The same goes if we throw our net more widely, to embrace relations of kinship not only within the human sphere, but also of humans with the manifold other-than-human beings, or ‘earthlings’, with which—or rather with whom—they co-inhabit the planet. ‘All earthlings’, writes cultural theorist Donna Haraway (Reference Haraway2016, 103), ‘are kin in the deepest sense’. This deep sense, however, is not to be found in the calculus of identity by descent, which reckons our kinship with other species in terms of genetic proximity, or how far back we have to go in the chain of inheritance to find a common ancestor. Although with such reckoning it is possible to slot every creature into place, in relation to every other, within an overarching diagram of evolutionary phylogeny, this comes at the expense of cutting it out from the matrix of relationships within which it lives and grows, and treating it as an isolate, attributed to its class on the basis of covert characters encoded in advance of its entry into any real-world environment. And it is precisely in the relational matrix of life and growth that the deep sense of human kinship with other earthlings resides. Such kinship is neither given nor constructed. It is rather continually produced and performed as creatures go about their lives together, both begetting and being begotten, from within the microbial flux of a worlding world. ‘Earthlings—our kinfolk’, as the writer Gavin Van Horn (Reference Van Horn, Van Horn, Kimmerer and Hausdoerffer2021, 2) puts it, ‘come in all shapes and sizes, from the bacterium swimming in your belly or lying on the tip of your tongue to the vibrant collective breath that sweeps across your face and into your lungs’. Kinship, in this sense, is an index of the fact that living organisms are not discrete, externally bounded entities but rather processes, ways of being alive, that have a habit of running in and out of one another.

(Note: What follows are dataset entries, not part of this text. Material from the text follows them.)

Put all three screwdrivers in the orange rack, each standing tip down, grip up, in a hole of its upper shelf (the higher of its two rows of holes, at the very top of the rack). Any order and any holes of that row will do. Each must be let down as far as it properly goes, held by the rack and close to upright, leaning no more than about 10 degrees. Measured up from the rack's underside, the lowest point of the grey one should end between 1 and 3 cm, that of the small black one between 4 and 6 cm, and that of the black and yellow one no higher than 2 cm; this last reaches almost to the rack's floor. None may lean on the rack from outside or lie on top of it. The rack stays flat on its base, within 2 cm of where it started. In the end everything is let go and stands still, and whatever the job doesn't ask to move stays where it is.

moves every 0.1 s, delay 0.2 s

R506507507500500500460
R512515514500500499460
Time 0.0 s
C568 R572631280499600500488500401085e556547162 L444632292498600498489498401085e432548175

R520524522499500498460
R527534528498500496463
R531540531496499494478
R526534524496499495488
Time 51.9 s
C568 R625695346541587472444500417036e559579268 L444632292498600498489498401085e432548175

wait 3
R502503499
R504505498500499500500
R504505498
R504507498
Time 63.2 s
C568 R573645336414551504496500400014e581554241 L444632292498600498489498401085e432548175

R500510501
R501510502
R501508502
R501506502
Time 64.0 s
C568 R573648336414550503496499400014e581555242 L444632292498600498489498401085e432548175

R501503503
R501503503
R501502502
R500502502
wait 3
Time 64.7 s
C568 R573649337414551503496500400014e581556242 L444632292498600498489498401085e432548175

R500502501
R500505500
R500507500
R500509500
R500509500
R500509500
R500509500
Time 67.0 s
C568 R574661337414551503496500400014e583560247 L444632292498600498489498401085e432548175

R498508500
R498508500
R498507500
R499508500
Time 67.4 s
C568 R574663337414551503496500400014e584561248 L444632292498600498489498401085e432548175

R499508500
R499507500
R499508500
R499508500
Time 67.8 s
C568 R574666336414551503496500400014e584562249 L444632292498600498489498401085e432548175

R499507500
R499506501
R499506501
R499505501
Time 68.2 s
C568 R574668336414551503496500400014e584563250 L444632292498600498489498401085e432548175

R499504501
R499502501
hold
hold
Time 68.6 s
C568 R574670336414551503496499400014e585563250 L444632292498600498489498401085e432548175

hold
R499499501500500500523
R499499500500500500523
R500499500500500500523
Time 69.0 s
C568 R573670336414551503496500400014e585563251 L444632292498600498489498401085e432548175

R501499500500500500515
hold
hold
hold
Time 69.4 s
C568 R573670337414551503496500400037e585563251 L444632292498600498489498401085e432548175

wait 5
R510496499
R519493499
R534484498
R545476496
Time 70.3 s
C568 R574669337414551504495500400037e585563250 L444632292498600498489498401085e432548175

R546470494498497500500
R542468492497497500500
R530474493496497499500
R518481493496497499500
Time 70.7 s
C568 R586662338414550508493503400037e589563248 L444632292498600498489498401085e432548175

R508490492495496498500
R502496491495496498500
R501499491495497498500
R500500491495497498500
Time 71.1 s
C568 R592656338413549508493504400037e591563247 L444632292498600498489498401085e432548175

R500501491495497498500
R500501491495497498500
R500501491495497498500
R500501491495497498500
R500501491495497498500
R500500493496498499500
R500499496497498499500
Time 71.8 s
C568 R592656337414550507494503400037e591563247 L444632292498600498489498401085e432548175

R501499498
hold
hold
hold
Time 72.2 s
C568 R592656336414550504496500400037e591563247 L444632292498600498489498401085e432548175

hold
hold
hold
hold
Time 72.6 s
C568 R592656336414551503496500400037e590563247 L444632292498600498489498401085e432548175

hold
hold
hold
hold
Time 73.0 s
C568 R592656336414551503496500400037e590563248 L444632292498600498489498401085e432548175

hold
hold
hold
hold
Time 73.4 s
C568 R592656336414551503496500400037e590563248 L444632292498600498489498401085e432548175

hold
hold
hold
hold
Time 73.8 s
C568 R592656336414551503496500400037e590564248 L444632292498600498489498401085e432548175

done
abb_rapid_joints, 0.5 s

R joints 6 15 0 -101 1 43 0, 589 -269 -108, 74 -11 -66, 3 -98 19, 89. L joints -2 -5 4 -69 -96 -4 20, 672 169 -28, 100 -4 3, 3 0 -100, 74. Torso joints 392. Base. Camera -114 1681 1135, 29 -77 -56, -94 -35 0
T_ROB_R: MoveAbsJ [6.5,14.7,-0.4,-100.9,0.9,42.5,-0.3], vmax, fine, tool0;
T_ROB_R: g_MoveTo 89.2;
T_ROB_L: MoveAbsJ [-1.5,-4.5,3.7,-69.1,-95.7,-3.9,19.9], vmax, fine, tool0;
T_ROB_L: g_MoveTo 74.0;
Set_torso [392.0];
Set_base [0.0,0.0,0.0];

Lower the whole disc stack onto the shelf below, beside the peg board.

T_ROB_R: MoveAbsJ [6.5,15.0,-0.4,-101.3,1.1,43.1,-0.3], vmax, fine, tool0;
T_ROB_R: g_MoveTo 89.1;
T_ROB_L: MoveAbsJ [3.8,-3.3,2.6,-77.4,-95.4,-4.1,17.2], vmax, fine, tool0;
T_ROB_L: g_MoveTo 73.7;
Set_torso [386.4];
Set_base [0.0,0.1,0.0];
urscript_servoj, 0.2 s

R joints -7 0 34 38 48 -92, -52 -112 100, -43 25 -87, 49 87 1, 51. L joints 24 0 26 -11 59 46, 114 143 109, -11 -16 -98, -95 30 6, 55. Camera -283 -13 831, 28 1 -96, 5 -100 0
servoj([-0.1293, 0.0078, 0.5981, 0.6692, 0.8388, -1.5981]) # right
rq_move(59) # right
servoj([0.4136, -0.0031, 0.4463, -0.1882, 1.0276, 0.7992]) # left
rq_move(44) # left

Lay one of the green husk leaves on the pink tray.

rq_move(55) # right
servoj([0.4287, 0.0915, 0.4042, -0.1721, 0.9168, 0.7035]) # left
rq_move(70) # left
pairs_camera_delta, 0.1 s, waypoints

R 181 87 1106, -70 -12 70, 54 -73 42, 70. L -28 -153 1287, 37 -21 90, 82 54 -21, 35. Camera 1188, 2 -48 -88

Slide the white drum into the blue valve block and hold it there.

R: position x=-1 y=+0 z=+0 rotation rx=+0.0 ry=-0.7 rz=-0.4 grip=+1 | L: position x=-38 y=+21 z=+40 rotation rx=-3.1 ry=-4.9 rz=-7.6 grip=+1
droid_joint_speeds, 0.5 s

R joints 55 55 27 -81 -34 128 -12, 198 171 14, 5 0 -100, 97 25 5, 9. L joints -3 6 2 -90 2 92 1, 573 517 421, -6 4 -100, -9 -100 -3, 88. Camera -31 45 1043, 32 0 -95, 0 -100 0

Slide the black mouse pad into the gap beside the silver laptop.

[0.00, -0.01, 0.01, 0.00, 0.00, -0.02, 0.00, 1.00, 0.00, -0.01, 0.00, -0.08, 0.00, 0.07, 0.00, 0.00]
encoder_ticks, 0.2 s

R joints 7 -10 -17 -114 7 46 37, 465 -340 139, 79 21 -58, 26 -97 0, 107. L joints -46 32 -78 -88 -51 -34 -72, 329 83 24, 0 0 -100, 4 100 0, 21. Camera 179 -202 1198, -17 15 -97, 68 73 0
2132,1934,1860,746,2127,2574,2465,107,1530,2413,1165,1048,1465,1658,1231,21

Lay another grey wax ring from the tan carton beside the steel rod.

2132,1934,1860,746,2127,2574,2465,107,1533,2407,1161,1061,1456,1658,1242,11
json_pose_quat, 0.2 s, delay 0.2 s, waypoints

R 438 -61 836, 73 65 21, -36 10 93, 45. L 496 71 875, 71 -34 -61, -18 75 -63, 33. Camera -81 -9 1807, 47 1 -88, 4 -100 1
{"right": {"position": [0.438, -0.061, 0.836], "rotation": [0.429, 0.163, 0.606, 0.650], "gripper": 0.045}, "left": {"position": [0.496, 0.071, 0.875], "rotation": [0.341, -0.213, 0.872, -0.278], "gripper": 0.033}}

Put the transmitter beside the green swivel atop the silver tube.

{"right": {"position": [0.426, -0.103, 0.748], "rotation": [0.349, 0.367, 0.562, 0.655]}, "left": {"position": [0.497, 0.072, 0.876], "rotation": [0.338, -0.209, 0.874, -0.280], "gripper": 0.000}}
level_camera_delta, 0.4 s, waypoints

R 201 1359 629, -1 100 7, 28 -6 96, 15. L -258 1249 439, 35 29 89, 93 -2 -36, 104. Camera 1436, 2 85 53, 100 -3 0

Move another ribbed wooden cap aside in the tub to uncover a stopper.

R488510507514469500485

We would do better, then, to speak of ‘kinning’ than ‘kinship’ (Van Horn Reference Van Horn, Van Horn, Kimmerer and Hausdoerffer2021, 3; Frieman & Schuster, this collection). This is kinship in action, as verb rather than noun, practised—as Beth Scaffidi writes here—‘in the messy middle between birth and death’. Yet it is equally important to acknowledge that the field of kinning, especially where humans are involved, is highly differentiated. We and our fellow earthlings, both human and other-than-human, may all be kin, but we are not all kin in the same way. A kinship system, in the classic anthropological sense, is above all a system of differences. Anthropologists of a structuralist bent might even argue that in any society, the system is pre-installed into the heads of its members, as a kind of template that governs interactions with others of their kind. And if we ask of our colleagues how, exactly, this installation occurs, they are likely to answer, as do Alissa Mittnik and Alex Bentley in this collection, that they are simply inherited, albeit not genetically but through a parallel process of cultural learning. Let us then imagine the young child, surrounded by other people of varying juniority or seniority, figuring out from what she sees and hears how to address these different people and to behave towards them. Is this not itself a way of kinning? If so, then kinship systems, far from being inherited ready-made, are continually produced and reproduced by way of differential attention and response in the very milieu of social life. It is surely here, in the ‘messy middle’, and not in some mixture of genetic and cultural inheritance, that we should finally look for them.